Effects of excitatory amino acid receptor antagonists on pulpal blood flow of the rat mandibular incisor

Pulpal blood flow (PBF) changes have been monitored by laser Doppler flowmetry on rat mandibular incisors. Electrical stimulation (10 sec, 50 microA, 2 ms, 20 Hz) of one incisor induced a blood flow decrease followed by a blood flow increase.
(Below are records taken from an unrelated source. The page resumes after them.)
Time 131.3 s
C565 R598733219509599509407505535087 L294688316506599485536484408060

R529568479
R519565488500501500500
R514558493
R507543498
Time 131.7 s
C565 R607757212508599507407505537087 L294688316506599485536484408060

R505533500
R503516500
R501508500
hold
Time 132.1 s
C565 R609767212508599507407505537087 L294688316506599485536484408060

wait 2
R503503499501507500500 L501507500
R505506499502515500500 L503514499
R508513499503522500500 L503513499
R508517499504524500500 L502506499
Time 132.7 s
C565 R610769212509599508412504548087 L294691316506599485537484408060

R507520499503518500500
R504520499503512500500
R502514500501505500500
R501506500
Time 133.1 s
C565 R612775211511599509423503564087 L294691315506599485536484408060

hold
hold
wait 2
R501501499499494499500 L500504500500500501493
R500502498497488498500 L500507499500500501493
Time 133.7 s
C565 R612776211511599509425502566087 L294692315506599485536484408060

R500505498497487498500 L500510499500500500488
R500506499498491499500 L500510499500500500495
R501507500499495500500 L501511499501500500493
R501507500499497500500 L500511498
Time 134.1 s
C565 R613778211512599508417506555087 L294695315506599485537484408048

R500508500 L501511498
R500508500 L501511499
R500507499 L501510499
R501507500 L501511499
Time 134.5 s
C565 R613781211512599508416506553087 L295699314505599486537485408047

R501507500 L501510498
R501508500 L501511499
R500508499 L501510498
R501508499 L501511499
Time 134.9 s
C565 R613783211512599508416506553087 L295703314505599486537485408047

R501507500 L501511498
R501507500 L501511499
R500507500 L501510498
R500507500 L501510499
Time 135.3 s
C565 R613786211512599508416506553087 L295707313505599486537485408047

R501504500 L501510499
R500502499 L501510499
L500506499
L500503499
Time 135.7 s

The effect of intravenous administration of antagonists of ionotropic glutamate receptors (iGluRs) and antagonists of metabotropic glutamate receptors (mGluRs) was compared with that of those obtained from animals treated with the vehicle alone. No long-term effect on basal PBF was observed, except a remaining increase of 34.5% (p < 0.05, n = 5) for ketamine (10 mg/kg), an iGluR antagonist, and of 37% (p < 0.05, n = 5) for MCPG (7.5 mg/kg), an mGluR antagonist. In animals treated with iGluR antagonists, acute changes in PBF after stimulation were not significantly different from those observed with vehicle. In animals treated with mGluR antagonists, the blood flow decrease was significantly enhanced in amplitude and duration for MCPG (7.5 mg/kg), respectively, +73% and +92% (p < 0.05, n = 5). These results suggest that Group I mGluRs participate in the regulation of the immediate pulpal blood flow decrease induced by electrical stimulation of the lower incisor in the rat.